2025年12月16日
「長男に全部」遺言が招く、想定外の家族トラブル

はじめに
こんにちは。司法書士の清水です。遺言のご相談の中で、昔から一定数あるのが、いわゆる「財産はすべて長男に相続させる」という内容の遺言です。
遺言者としては、ごく自然な感覚で決めていることが多いのですが、実はこの形が、思わぬ遺留分トラブルにつながることがあります。
遺言者にとっては「合理的な判断」
遺言を書かれる方のお話を伺うと、決して偏った考えではありません。・同居して生活を支えてくれた
・事業や家を守ってくれている
・遠方の子には迷惑をかけていない
・昔から「家は長男が継ぐ」という意識がある
遺言者の中では、むしろ公平に考えた結果ということも多いのです。
受け取る側は、まったく違う景色を見ています
ところが、財産を受け取らない側の相続人は、こう感じることがあります。

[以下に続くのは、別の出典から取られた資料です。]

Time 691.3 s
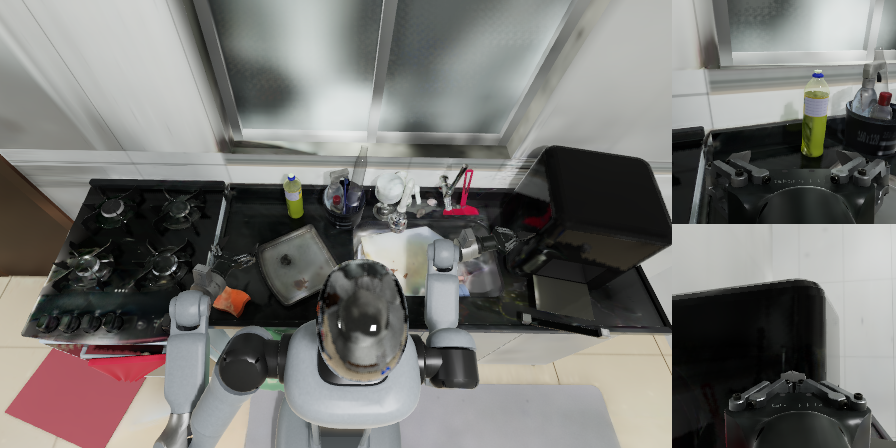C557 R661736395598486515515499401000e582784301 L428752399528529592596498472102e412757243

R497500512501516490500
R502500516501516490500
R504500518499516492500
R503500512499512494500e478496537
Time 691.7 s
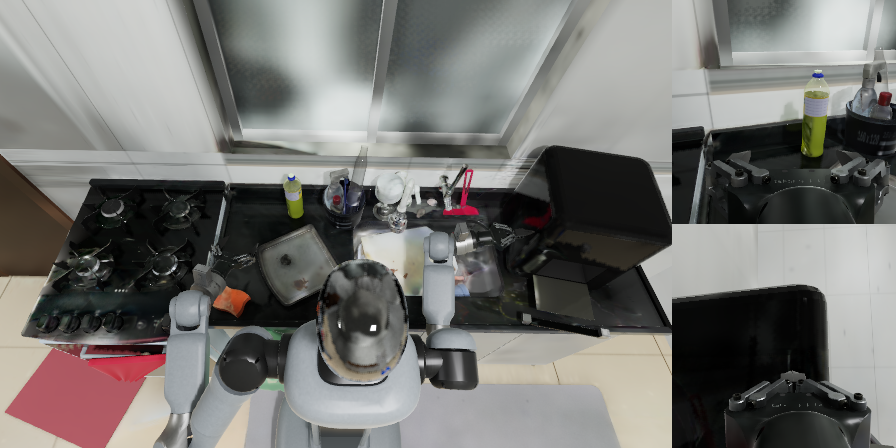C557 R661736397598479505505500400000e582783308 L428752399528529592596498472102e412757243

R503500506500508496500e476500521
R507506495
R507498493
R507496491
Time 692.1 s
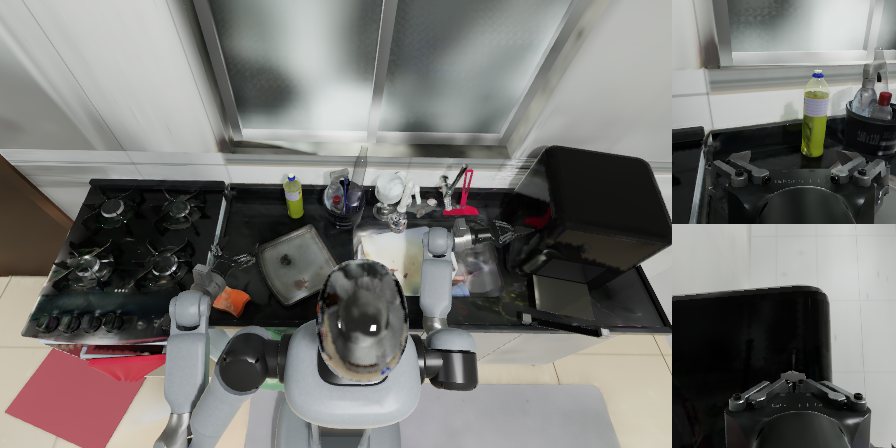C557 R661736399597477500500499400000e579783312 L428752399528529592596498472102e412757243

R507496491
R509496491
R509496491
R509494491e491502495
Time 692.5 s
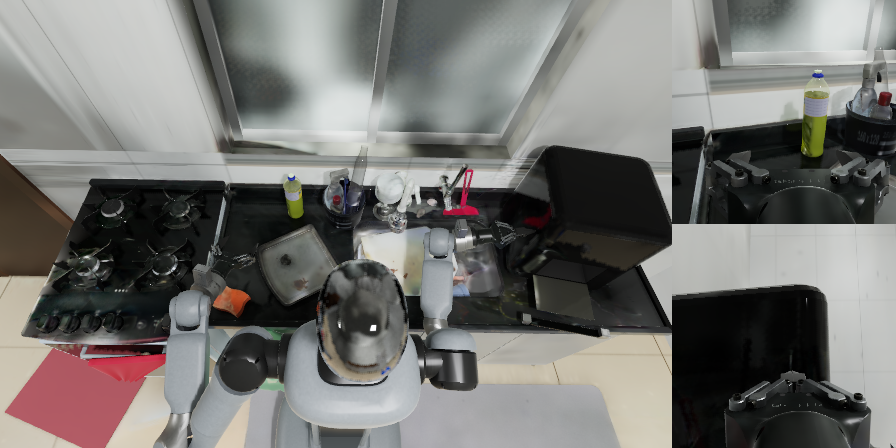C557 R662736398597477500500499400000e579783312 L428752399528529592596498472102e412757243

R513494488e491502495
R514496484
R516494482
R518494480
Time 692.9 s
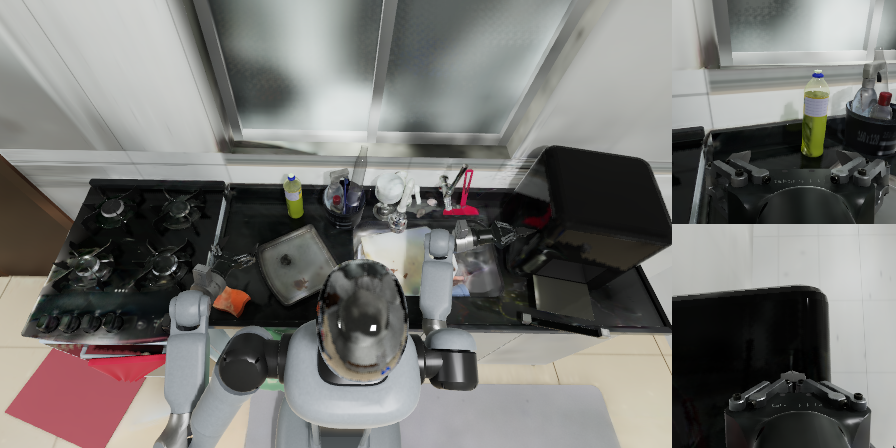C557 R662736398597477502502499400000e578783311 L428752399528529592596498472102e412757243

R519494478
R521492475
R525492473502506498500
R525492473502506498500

・自分は最初から対象外だったのか
・これまでの関係は何だったのか
・一言も説明がなかった
・最後に線を引かれた気がする
遺言者に悪意がなくても、受け取る側は「排除された」と感じてしまうことがあるのです。
ここで遺留分の問題が現実化します
「長男に全部」という遺言は、法律上、他の相続人の遺留分を侵害しているケースが少なくありません。その結果、
・遺留分侵害額請求をするかどうか悩む
・兄弟間で気まずい空気が生まれる
・話し合いができず、専門家を介することになる
といった流れに進んでしまうことがあります。
争いたいわけではない、でも納得できない
実際に請求を検討される方の多くは、「争いたいわけではない」とおっしゃいます。ただ、何も言わずに受け入れてしまうと、自分の中で整理がつかない。
その気持ちが、請求という形になることがあります。
財産の配分以上に、「説明」が大切になる
同じ内容の遺言でも、・生前にきちんと話をしていた
・理由が丁寧に書かれていた
・他の相続人への配慮が示されていた
こうした場合には、大きなトラブルにならないことも少なくありません。
つまり問題は、配分の数字そのものより、どう受け止められるかにあるのです。
今の時代、「昔ながらの感覚」だけでは難しいことも
かつては当たり前だった「家督的な考え方」も、現在の家族関係や価値観の中では、そのまま受け入れられないことも増えています。家族の形が多様になった今、遺言もまた、時代に合わせた配慮が必要になってきています。
遺言は引き継がせるためだけのものではありません
あいおい事務所では、財産を誰に渡すかという視点だけでなく、残された家族がどう受け止めるかを大切にしています。遺言は、単なる承継の手段ではなく、家族への最後の意思表示でもあるからです。